Calligraphic Cats

I was watching a mash-up rebroadcast of Antiques Roadshow the other night when a pair of Victorian calligraphic drawings suddenly appeared, including one very charming cat. You can see the appraisal–with appraiser Carl Crossman stating that he and his colleagues have seen plenty of calligraphic deer and eagles but few cats–here. Crossman loved the cat (and valued it at around $3500-$4000) and so do I, so of course I had to find one for myself. Calligraphy has always been a more integral feature of Islamic and East Asian art than that of the West, and I found some nice Asian BIG cats, but domestic calligraphic cats from Europe and America were indeed difficult to track down.

Calligraphic Tigers from Japan (18th century) and Pakistan (19th century), Victoria & Albert Museum, London.

In the west, calligraphic drawings seem to emerge first in the general instructional workbooks of eighteenth- and nineteenth-century tutors and their students.
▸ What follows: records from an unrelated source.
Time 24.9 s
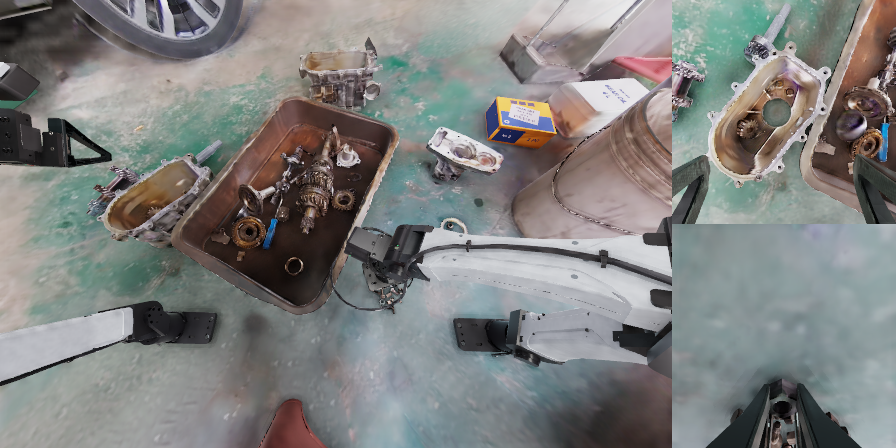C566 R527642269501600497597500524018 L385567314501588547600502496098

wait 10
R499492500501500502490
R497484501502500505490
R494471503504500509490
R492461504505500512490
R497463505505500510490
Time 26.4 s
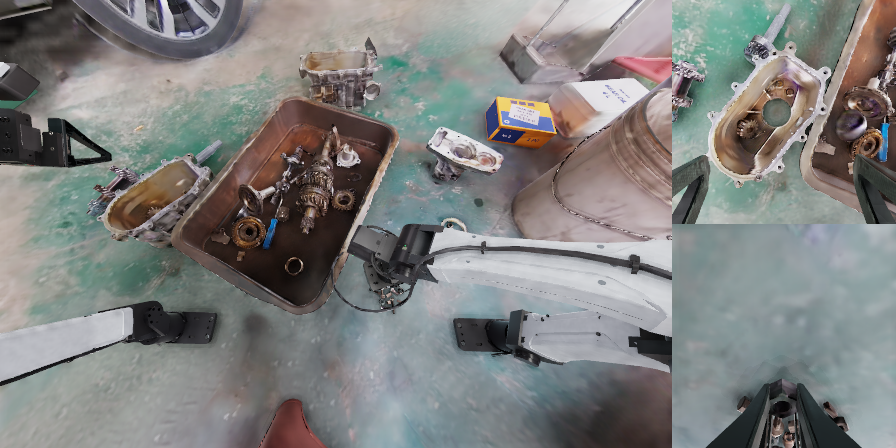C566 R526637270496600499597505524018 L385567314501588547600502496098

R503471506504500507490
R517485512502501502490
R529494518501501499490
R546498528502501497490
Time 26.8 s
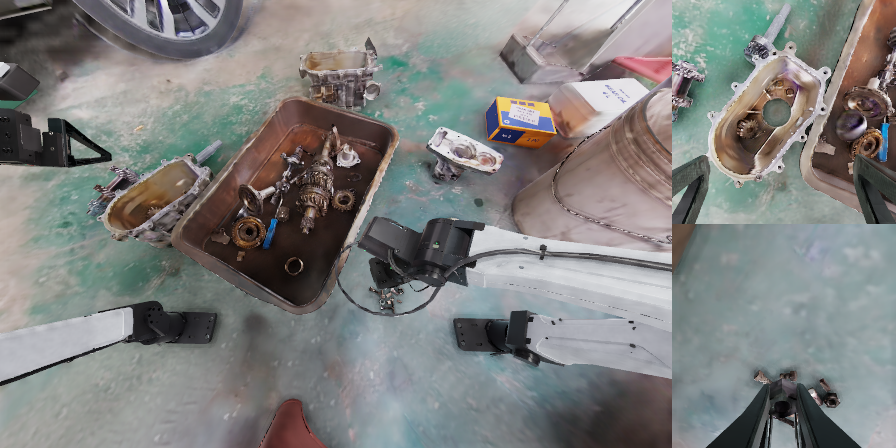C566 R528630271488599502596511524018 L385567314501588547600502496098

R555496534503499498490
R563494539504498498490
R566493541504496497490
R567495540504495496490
The owl and the pussycat below, which come closest to capturing the charm of my beloved Antiques Roadshow cat, were drawn by Dutch instructor Jacob Labotz for his students to copy and thus perfect their hands. So I started my search through the available instructional texts, starting with the later seventeenth century and working my way up to the later 1800s, when “flourishing” offhand calligraphy, combining writing and drawing, flourished. Mr. Crossman was correct: I found lots of birds (more doves than eagles), and no cats.
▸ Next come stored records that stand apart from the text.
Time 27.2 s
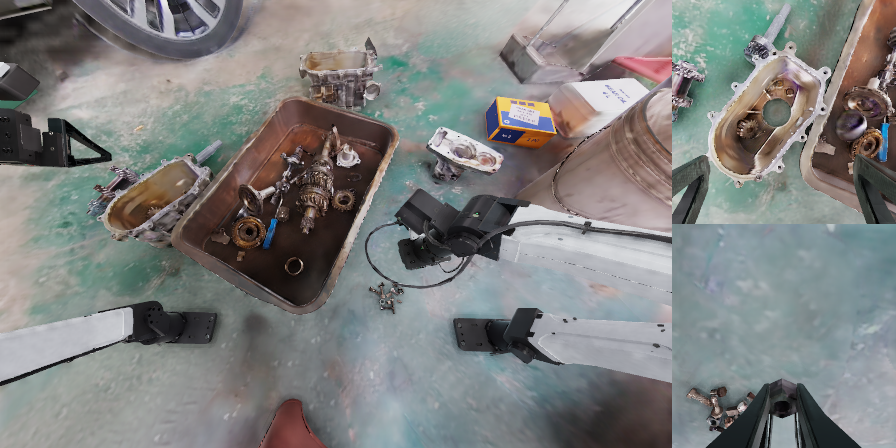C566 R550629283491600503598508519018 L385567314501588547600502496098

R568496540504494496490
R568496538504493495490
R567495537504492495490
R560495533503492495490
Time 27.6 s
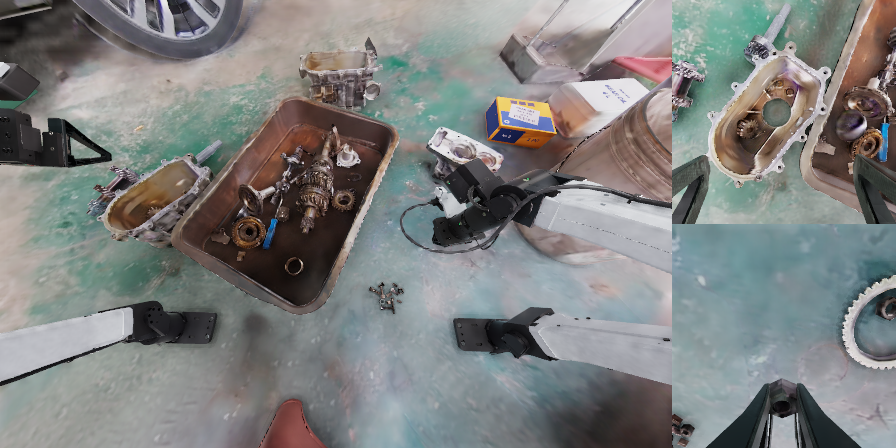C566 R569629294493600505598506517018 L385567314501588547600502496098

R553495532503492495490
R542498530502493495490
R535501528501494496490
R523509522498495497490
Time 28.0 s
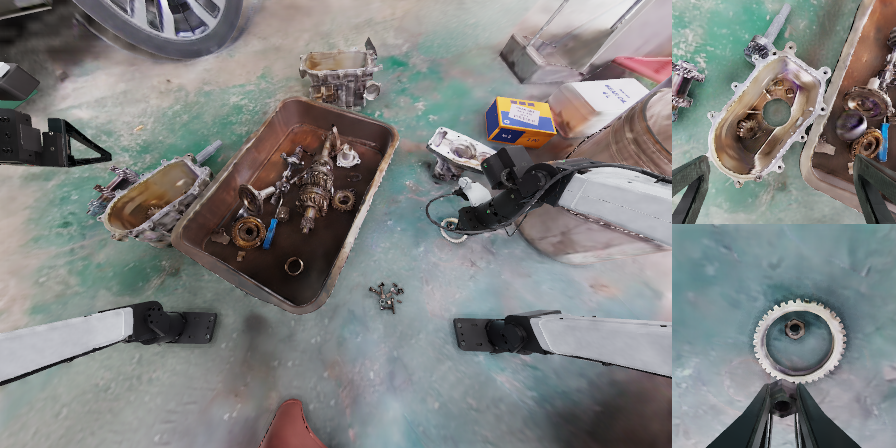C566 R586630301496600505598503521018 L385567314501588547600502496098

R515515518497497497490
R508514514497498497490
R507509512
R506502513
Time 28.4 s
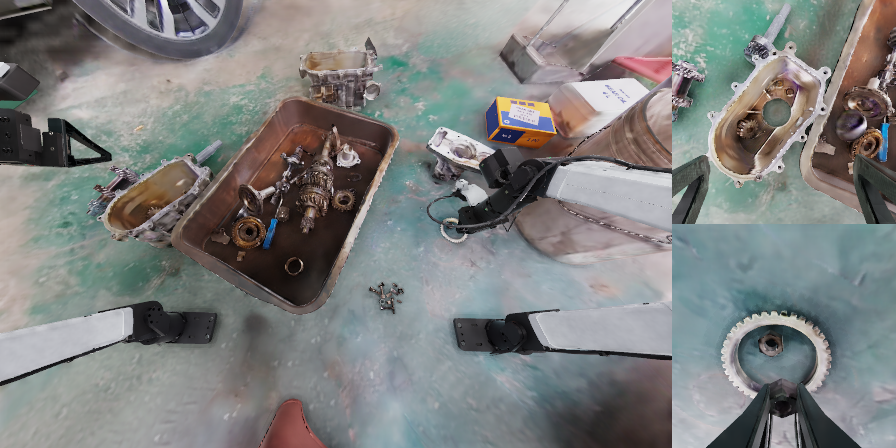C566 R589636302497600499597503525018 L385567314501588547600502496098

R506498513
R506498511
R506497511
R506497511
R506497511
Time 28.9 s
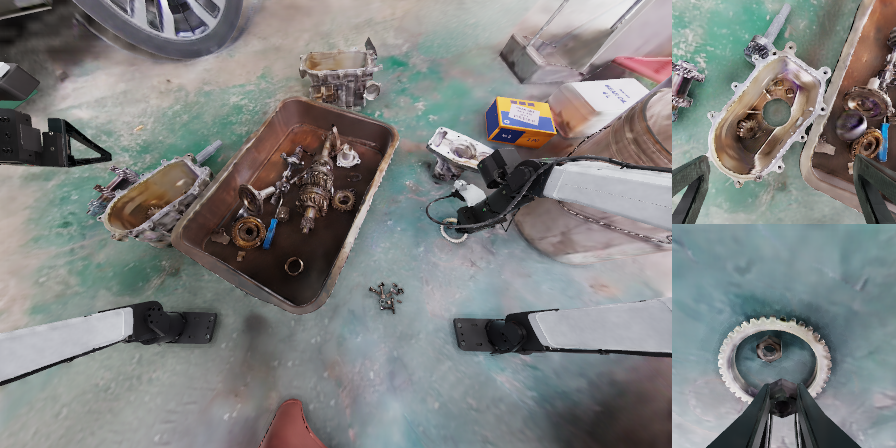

“Mary Serjant her book scholler to Eliz Bean Mrs. in the art of writing and arithmetick”, 1688, Beineke Rare Book and Manuscript Library, Yale University.

I expanded my search to include museum collections, antique-shop inventories, and auction archives and could only find more calligraphic birds, in addition to a few horses and donkeys, rabbits, the occasional dragon, and this wonderful elephant, produced in Ohio in the mid-to-late nineteenth century. I would have snapped it right up if it was not already sold.

This elusive elephant inspired me to dig deeper and reminded me of an image that I do have:  a calligraphic deer in the form of a John Derian tray:  perhaps the source could lead me to a similarly drawn cat? Fortunately the Real PenWork. Self-Instructor in Penmanship (Pittsfield, MA: Knowles & Maxim, 1881) is available online:  there I found my deer, along with flourished and fanciful birds of all feathers, fish, horses, and a big cat.

I’m going to keep looking for the perfect Spencerian calligraphic cat drawing, but in the mean time I think I’ll settle for yet another John Derian plate (I’m embarrassed to count how many I have), because this one comes very close to my feverishly-sought-after feline.